The publication of GCSE results today seems to me to be a moment for reflecting upon what these examinations mean to home educating families. One often sees things written by parents who are educating their own children that minimise the importance of GCSEs and suggest that they are hardly worth having, so devalued have they become by so-called 'grade inflation'. This strikes me as a neat excuse for indolence; why should we bother with them, they aren't really worth anything anyway? The truth is that GCSEs are becoming ever more important. Indeed, without them young people face almost insurmountable problems in their future lives.
Let us begin by looking at an article from today's Daily Telegraph:
This article suggests that many universities now use GCSEs to weed out those candidates whom they feel are not really worth bothering with. In other words, they first select those with a string of As and A*s and then chuck out the rest. This process is done regardless of the A levels, OU credits or International Baccalaureate scores. In short: no GCSEs, no consideration. With the squeeze on places at university, this is likely to be even more the case this year and for the foreseeable future. Any young person who wishes to take his pick of universities had better have a clutch of As and A*s at GCSE. Otherwise, he will be restricted to the less prestigious universities or indeed none at all the way things are this year. So for higher education GCSEs are, as I have been saying for years, absolutely vital.
Of course, not everybody wishes to go into higher education. Some young people wish to get jobs at sixteen or eighteen. Here again, the lack of GCSEs is likely to prove a grave disadvantage to them. In its Survey of Employers, published by the Learning and Skills Council in 2006, many employers revealed that they would not even consider giving an interview to a teenager without any GCSEs at all. In fact GCSEs were of huge importance to the potential employers in deciding who they would take. In employment too, as well as in higher education, the lack of GCSEs is a serious handicap for any young person. With rising unemployment, this too will tend to make the GCSEs which an applicant has of crucial importance.
There were two reasons why it seemed to me a wise move to ensure that my daughter had a string of A* GCSEs. Firstly, the information contained in the specifications for these examinations is very useful in itself. Rather than devise a curriculum of my own, the biology, chemistry and physics International GCSE specifications already had in outline the scientific knowledge which a reasonably well educated person should have at her disposal. From that point of view they were valuable for their own sake. They are also useful for making sure that a young person has as many choices as possible in life. My daughter hopes to apply to a Russell Group university. For this, at least six A* GCSEs are indispensable. If, on the other hand, she wished to start work at once, then eight A* GCSEs in academic subjects would impress any potential employer. It is a win-win situation, no matter what she chooses to do. All that we have done is ensure that she has as many options as possible for her future life.
Failing to take all those GCSEs would have curtailed her choices.

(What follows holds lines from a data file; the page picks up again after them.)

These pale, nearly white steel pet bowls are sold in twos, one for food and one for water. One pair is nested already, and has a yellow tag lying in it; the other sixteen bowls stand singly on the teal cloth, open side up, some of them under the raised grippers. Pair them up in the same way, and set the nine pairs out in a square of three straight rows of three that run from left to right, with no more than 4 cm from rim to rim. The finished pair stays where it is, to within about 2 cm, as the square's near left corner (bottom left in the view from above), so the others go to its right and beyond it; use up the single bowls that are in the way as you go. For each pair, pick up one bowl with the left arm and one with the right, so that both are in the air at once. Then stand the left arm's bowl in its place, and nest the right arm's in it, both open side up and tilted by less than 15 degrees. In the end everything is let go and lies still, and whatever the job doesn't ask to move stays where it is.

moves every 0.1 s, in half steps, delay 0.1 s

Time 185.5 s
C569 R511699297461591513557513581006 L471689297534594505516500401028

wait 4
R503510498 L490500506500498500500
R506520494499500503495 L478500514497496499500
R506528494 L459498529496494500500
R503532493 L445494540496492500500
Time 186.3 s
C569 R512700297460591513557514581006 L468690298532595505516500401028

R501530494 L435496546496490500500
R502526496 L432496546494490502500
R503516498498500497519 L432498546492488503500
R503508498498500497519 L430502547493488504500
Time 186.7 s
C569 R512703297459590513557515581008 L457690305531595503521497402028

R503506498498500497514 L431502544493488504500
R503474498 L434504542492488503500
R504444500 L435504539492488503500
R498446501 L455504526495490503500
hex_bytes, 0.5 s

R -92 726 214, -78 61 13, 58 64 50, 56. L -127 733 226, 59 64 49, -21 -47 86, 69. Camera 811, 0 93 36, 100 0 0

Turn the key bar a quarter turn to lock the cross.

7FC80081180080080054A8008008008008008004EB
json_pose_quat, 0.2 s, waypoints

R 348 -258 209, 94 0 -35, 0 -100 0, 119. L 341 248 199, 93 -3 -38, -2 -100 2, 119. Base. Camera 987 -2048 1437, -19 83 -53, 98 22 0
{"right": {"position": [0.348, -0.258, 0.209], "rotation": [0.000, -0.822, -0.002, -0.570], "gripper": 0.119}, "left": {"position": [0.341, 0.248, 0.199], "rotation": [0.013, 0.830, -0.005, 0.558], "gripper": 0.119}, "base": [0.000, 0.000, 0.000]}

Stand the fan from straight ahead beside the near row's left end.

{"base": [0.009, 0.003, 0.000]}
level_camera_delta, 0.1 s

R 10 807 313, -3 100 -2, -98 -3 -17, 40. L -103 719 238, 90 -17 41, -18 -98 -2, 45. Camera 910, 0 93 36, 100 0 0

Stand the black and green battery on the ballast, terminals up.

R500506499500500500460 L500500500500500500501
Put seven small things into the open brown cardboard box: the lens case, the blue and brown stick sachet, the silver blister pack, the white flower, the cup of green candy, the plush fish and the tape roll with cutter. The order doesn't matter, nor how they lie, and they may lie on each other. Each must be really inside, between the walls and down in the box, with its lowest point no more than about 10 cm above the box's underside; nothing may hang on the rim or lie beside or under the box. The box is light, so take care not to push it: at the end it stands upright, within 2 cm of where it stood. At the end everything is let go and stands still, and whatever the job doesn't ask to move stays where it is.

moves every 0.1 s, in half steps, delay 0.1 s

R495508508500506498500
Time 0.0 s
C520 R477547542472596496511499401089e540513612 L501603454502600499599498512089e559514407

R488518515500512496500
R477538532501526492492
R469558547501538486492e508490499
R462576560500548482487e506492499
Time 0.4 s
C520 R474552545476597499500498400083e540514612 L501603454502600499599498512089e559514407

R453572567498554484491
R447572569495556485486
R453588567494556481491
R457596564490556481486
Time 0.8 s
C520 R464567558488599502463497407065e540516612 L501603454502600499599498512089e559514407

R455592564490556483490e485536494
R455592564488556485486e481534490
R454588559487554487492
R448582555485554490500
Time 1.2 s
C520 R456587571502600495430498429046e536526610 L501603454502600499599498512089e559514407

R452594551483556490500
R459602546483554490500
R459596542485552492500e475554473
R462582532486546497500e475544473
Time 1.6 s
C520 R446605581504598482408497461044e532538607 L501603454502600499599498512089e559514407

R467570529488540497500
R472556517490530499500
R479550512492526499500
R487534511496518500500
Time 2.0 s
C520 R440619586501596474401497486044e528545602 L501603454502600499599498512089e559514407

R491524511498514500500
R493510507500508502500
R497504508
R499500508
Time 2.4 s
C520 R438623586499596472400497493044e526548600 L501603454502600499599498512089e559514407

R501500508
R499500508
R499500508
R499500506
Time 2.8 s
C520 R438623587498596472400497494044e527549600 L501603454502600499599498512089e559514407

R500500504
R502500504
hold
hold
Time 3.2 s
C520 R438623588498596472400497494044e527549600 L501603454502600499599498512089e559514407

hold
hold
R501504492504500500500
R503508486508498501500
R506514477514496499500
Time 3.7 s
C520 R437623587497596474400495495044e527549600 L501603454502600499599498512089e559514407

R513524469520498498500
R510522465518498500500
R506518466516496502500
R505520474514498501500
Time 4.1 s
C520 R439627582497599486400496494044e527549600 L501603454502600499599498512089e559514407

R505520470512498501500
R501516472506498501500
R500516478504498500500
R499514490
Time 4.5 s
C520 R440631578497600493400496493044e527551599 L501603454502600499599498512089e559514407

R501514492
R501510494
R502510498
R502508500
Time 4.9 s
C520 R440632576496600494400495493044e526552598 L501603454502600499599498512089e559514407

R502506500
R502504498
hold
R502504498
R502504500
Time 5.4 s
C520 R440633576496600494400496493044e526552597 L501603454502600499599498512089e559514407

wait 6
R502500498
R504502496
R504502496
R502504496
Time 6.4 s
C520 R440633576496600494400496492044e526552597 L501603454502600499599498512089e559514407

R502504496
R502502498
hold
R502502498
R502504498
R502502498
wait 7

To give one example. She hopes to apply, as I said, to universities in the Russell Group. The fact that she has been to two summer schools this year, one at Oxford and one at Cambridge universities, will be a great help in this; just what looks good on the personal statement. However, to get on those summer schools in the first place, it was necessary to have a string of A*s. Without them, no summer school.
In his judgement in the case of R v Secretary of State for education, ex Parte Talmud Torah Machzikei Hadass School Trust in 1985, Mr Justice Woolf defined a suitable education as one which:
Primarily equips a child for life within the community of which he is a
member, rather than the way of life in the country as a whole, as long as
it does not foreclose the child's options in later years to adopt some
other form of life if he wishes to do so.
It seems to me that by failing to arrange for their children to sit and take GCSEs, many home educating parents are indeed taking an action which will 'foreclose the child's options in later years to adopt some other form of life if he wishes to do so'. Children are not really able to foresee the consequences of not studying for GCSEs and it is not fair to thrust the responsibility for such a serious decision with so far-reaching implications upon them. Few children probably read the Daily Telegraph and will not be aware that in several years time when they might wish to apply to university, that their lack of GCSEs might disqualify them before they have even sent in their UCAS form. As parents though, we know and we have the responsibility to see that their future prospects for either higher education or employment are not wantonly blighted in this way. That is what home education is for parents; a serious of duties and responsibilities to do the best for our children. Those who would shirk these duties by hiding behind some mythical 'right to home educate' and who seek to pass the buck to their children for serious decisions affecting their future life, should think very carefully about the consequences for those children.